Solving the Ancient Immigrant Problem of Prehispanic Teotihuacan
Teotihuacan, located in the central Mexican state of México, was one of the earliest urban, ethnically plural societies in the Americas, a cosmopolitan blend of people and cultures from all over Mesoamerica. Between AD 1 and AD 600/650, the metropolis was densely populated within its 20-25 square kilometer (8-10 square mile) limits, reaching an estimated population of 125,000 people from AD 200-600.
Today most people visit the glorious monumental architecture at the heart of the city, the Pyramid of the Sun, Pyramid of the Moon and the lovely Palace of the Quetzal Butterfly. Tourists can also still travel the city's massive avenues running north/south (the famous Street of the Dead) and east-west (East and West Avenues). What tourists typically don't see are over 2,000 large-scale residential units, apartment complexes built by the Teotihuacan state to accommodate a massive influx of immigrants, from all over Mesoamerica and from all socioeconomic statuses.
What Were the Residential Compounds Like?
The residential compounds--sometimes called barrios or neighborhood enclaves--were solid, roofed clusters of buildings separated by open patios and with built-in drainage systems. They were single-story buildings with adobe walls, plastered or packed earthen floors and flat roofs. The buildings had multiple rooms, with patios, porticoes, ritual courtyards and passageways organized into separate living quarters identified as apartments.
The apartments held kitchens, sleeping quarters, storage areas, and refuse sectors. Shared sections included ritual courtyards which sometimes held an altar for domestic cult activities; there were patios for communal activities; and both private and public cemetery spaces.
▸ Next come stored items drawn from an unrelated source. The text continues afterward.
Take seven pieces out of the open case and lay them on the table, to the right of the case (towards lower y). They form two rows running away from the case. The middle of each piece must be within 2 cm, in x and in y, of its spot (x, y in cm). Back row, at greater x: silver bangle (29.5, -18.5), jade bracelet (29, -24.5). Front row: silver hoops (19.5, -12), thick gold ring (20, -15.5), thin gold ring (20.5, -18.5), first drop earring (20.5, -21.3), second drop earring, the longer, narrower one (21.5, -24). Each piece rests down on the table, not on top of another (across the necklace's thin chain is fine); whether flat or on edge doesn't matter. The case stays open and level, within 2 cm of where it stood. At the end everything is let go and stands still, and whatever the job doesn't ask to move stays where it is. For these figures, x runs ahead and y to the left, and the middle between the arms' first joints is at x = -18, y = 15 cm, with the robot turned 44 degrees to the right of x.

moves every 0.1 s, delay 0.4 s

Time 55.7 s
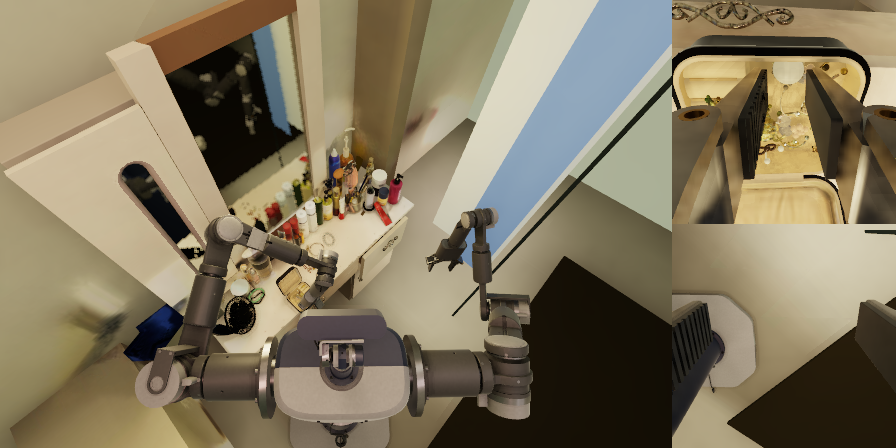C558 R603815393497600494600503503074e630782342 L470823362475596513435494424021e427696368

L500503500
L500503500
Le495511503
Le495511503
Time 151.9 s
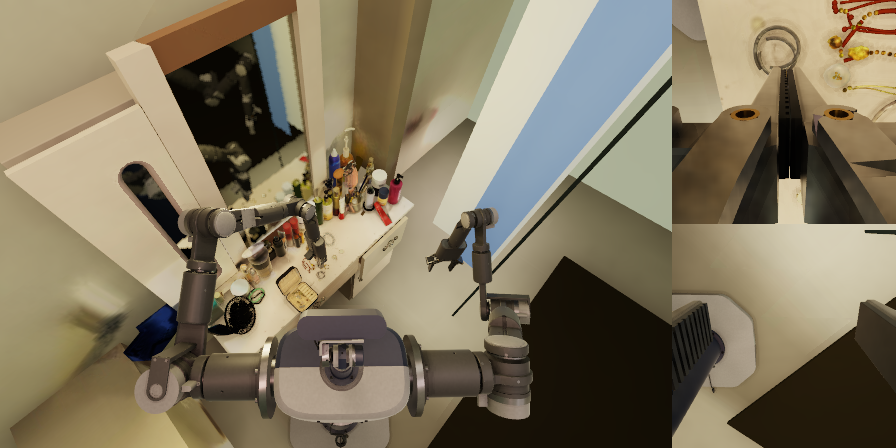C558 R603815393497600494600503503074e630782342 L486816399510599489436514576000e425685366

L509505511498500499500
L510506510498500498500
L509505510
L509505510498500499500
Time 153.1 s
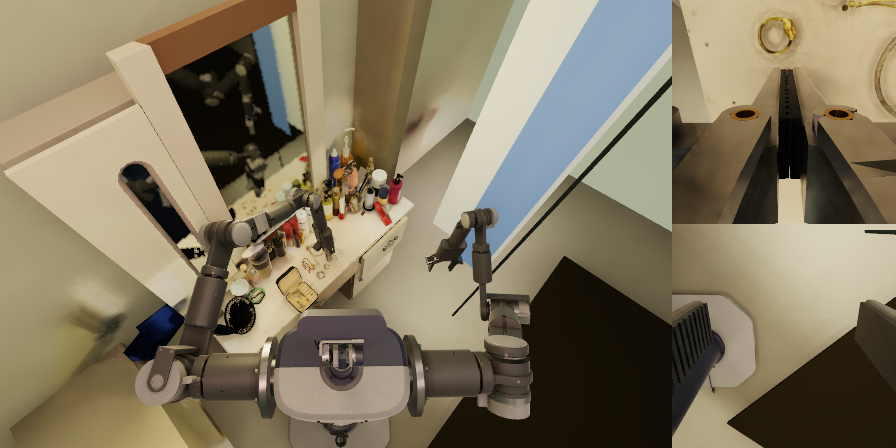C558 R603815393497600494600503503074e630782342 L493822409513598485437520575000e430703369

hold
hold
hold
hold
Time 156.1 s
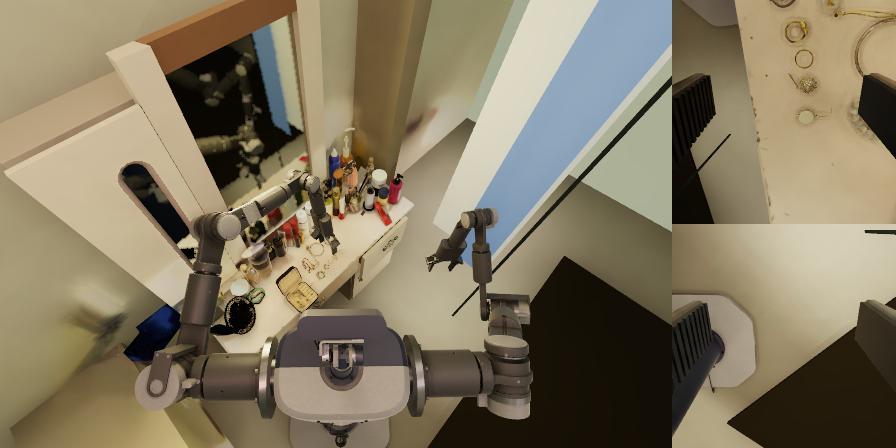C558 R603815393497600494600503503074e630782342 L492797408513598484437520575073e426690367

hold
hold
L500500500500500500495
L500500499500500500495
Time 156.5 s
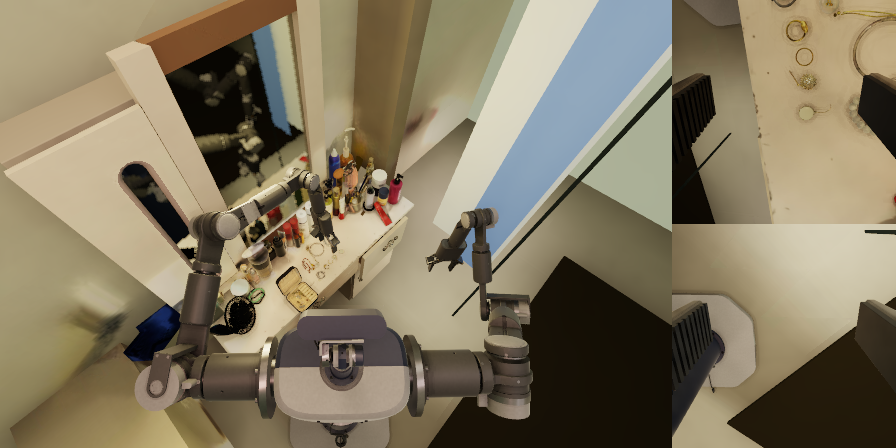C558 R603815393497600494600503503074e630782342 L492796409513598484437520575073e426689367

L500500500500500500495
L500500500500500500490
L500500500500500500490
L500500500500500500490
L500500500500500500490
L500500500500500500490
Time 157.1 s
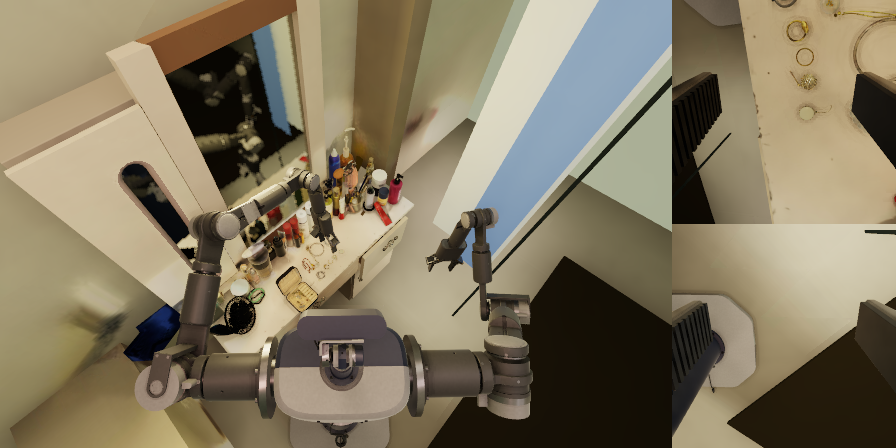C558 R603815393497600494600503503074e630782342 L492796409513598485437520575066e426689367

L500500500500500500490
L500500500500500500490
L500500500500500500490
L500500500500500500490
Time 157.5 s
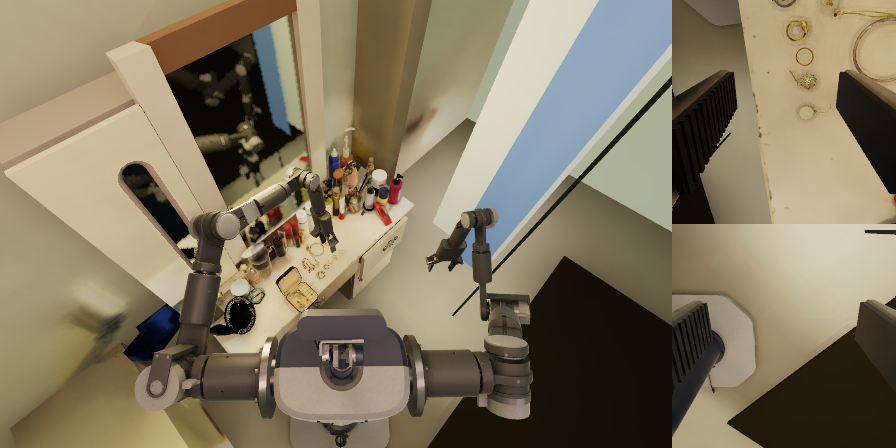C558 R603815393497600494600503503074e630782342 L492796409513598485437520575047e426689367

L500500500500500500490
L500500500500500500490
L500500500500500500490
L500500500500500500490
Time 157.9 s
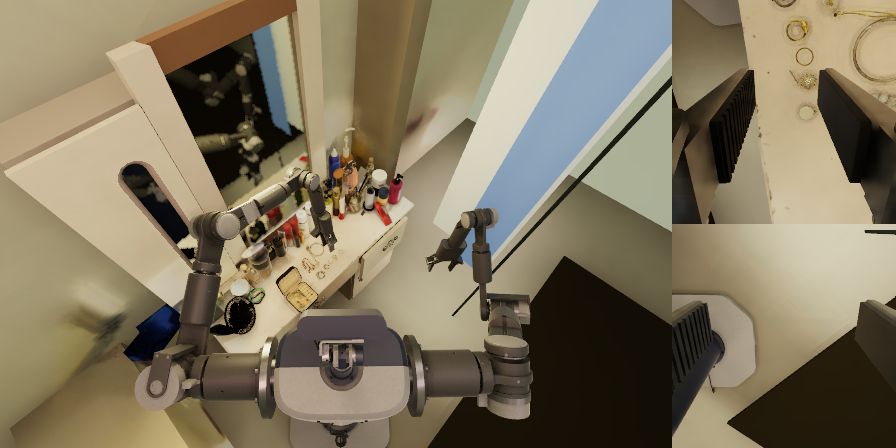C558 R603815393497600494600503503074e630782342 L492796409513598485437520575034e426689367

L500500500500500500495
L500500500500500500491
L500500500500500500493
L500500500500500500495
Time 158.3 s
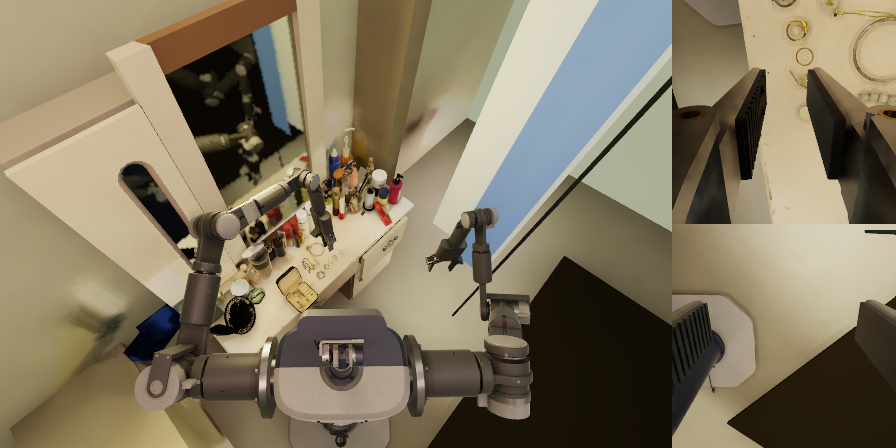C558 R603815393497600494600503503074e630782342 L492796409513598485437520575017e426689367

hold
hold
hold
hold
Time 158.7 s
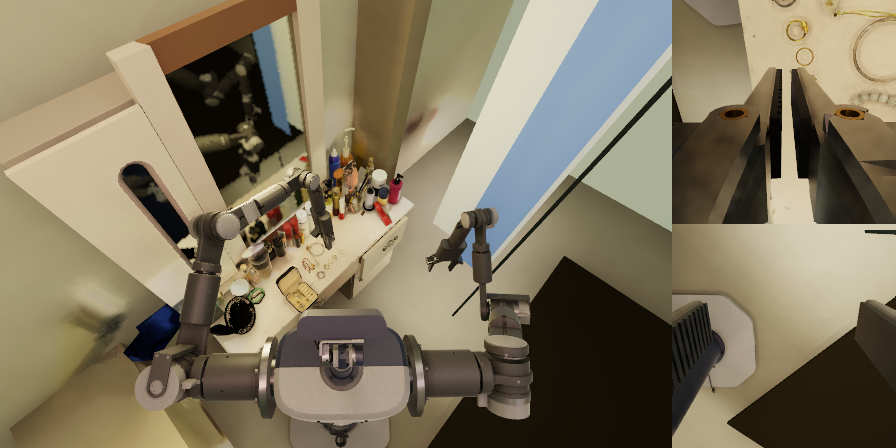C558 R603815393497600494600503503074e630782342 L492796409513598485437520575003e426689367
The architecture of the residential blocks which have been excavated to date exhibits a wide variation in size, quality and internal arrangement. Some shared architectural features suggest they were constructed by or within a set of rules defined by the state, including the thickness of the exterior walls and the orientation of close to 15.5 degrees east of north, the same or similar to that of Teotihuacan's major monuments and streets. Archaeologist George Cowgill has estimated that between 3-5 extended family groups lived in each compound, with about 5-12 persons in a unit.
Living in the Residential Compounds
Some of the compounds were clearly occupied by families, a core group of people who were biologically related; but archaeological excavations have discovered that many housed immigrants who were not blood relatives. All of the compounds, regardless of their relatedness, were organized by shared residence and economic production--workshops where the residents made things such as pottery and stone tools. Many of the compounds were continuously occupied for several centuries, from their construction in the Early Tlamimilolpa phase (200-300 AD) until the dissolution of the Teotihuacan state around AD 650.
Burials in the compounds were typically a pit dug beneath the floor of private patios and rooms or under public altars, courtyards and stairways. Grave goods varied widely, with some ceramic vessels, mica, obsidian, slate, marine shells from both oceans the most common. Some more exotic materials include precolumbian jade, incense burners, and seeds or plant parts of squash, maize, amaranth and cotton. Highest status burials were typically placed in deeper pits in public areas, with larger and complex offerings, more frequently cremated and/or painted with red ochre.
Varying rituals, including burial processes and workshops, as well as pottery styles and types of obsidian: all of these are keys archaeologists have used to identify the foreign origins of the occupants of the residential zones.
Non-Residential Compounds: Teopancazco
A recent investigation by Linda Manzanilla (2015) has revealed that some of the foreigner barrio neighborhoods were closer to workhouses than domestic clusters. Manzanilla looked at the neighborhood center of Teopancazco, occupied between AD 150 and 650. This neighborhood was a functional center, occupied by immigrants and devoted to ritual and specialized craft production. The people who lived there came from several different areas near and far from Teotihuacan, including the nearby Basin of Mexico, the Central Highlands and the Gulf Coast.
Paleopathological studies on the burials in Teopancazco indicated the people were heavy laborers who manufactured cotton cloth and garments, made stone tools and pottery, made nets and fished. Luxury items of greenstone, travertine, onyx, marble and pyrites were manufactured by lapidary specialists there; military personnel resided in this barrio and there may well have been a medical sector where childbirth was assisted. A single ritual event included 29 individuals, mainly young foreign males who were decapitated and ritually buried in the barrio.
Teopancazco's burials were predominantly men--in fact only 15% were women--suggesting either that the occupants were primarily male, or that women belonging to the neighborhood were buried elsewhere.